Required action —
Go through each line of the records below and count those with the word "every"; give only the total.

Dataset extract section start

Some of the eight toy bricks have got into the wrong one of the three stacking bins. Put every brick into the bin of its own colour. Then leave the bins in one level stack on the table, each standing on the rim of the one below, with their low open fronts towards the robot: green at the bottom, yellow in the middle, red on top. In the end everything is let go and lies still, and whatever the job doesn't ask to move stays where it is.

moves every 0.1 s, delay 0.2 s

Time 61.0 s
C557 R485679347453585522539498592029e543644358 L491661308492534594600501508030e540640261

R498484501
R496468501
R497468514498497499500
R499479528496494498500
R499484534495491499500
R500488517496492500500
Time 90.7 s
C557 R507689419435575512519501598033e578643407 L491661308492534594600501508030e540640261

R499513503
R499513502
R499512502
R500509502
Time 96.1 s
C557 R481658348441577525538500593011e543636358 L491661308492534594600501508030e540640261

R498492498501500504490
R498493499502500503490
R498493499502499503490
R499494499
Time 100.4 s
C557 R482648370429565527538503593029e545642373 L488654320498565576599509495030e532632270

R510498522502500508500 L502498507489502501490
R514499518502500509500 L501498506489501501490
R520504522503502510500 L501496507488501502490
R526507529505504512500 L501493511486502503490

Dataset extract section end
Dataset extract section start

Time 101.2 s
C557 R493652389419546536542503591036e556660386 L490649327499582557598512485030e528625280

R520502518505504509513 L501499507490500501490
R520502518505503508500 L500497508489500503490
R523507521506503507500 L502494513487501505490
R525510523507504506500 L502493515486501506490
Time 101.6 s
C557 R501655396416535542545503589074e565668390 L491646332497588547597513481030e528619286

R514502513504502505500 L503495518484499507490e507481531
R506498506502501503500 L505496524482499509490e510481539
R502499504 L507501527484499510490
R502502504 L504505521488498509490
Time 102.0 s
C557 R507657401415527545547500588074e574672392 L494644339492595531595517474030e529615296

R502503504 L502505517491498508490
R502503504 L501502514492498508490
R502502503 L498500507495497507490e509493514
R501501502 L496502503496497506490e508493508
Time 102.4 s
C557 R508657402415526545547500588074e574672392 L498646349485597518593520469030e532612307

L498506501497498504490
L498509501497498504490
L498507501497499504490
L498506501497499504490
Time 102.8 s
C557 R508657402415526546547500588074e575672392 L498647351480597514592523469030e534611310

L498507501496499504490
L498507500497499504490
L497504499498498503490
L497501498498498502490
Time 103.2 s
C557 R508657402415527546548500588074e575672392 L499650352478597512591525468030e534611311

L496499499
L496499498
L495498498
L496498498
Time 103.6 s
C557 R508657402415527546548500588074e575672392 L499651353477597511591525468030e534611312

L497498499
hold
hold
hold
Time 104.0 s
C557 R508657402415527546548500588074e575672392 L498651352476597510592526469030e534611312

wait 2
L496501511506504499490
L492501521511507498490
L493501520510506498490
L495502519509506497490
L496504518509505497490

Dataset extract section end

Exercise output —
2